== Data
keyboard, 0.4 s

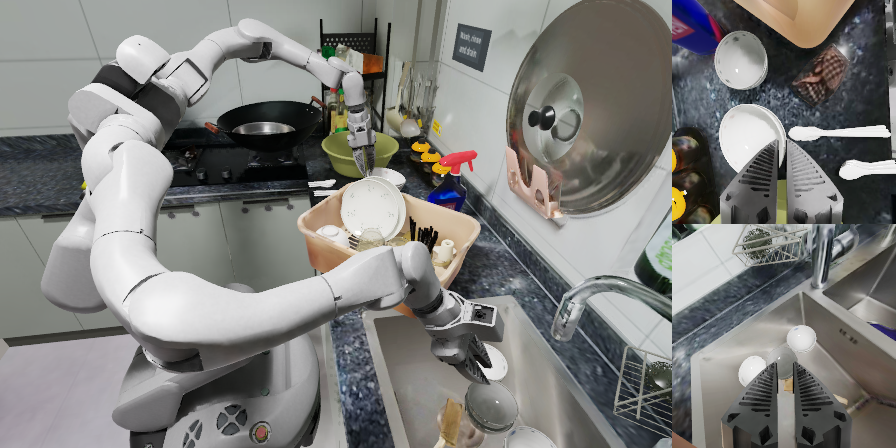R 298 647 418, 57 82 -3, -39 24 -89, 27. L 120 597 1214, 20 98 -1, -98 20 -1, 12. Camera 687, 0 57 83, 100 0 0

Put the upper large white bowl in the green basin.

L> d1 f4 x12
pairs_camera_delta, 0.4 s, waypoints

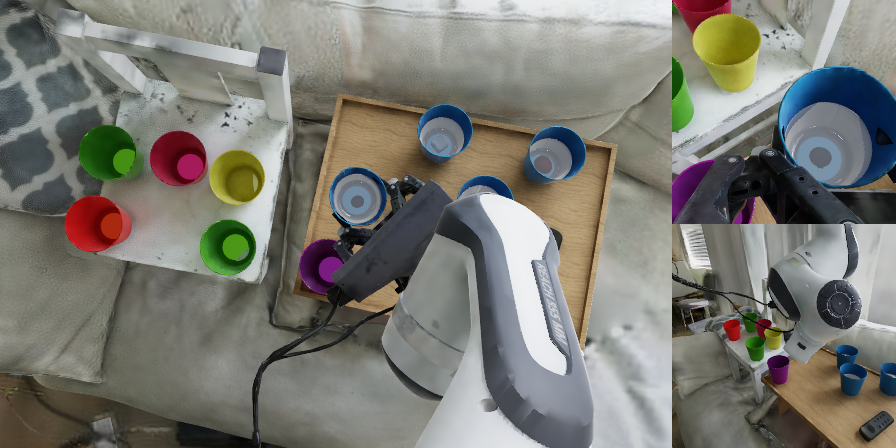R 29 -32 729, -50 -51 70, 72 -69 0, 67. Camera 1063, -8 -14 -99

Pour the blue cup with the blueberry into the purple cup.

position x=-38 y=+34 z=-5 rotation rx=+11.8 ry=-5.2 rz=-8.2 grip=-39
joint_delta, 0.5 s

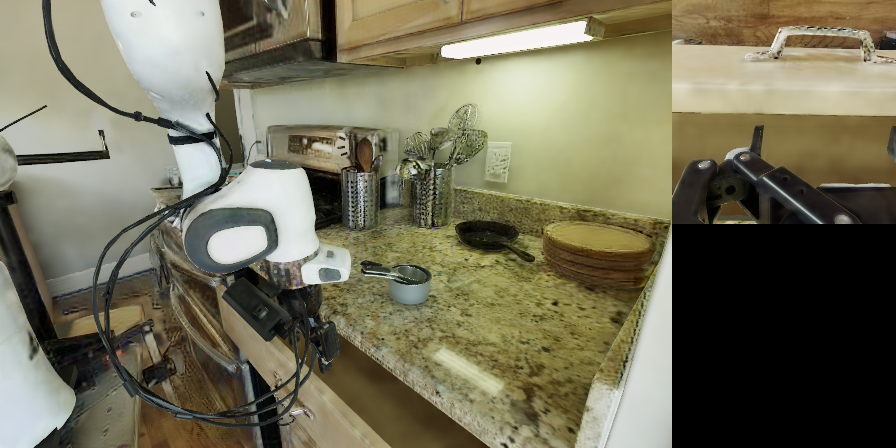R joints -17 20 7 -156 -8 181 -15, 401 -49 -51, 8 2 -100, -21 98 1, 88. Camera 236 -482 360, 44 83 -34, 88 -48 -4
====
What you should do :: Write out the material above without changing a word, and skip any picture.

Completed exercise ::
keyboard, 0.4 s

R 298 647 418, 57 82 -3, -39 24 -89, 27. L 120 597 1214, 20 98 -1, -98 20 -1, 12. Camera 687, 0 57 83, 100 0 0

Put the upper large white bowl in the green basin.

L> d1 f4 x12
pairs_camera_delta, 0.4 s, waypoints

R 29 -32 729, -50 -51 70, 72 -69 0, 67. Camera 1063, -8 -14 -99

Pour the blue cup with the blueberry into the purple cup.

position x=-38 y=+34 z=-5 rotation rx=+11.8 ry=-5.2 rz=-8.2 grip=-39
joint_delta, 0.5 s

R joints -17 20 7 -156 -8 181 -15, 401 -49 -51, 8 2 -100, -21 98 1, 88. Camera 236 -482 360, 44 83 -34, 88 -48 -4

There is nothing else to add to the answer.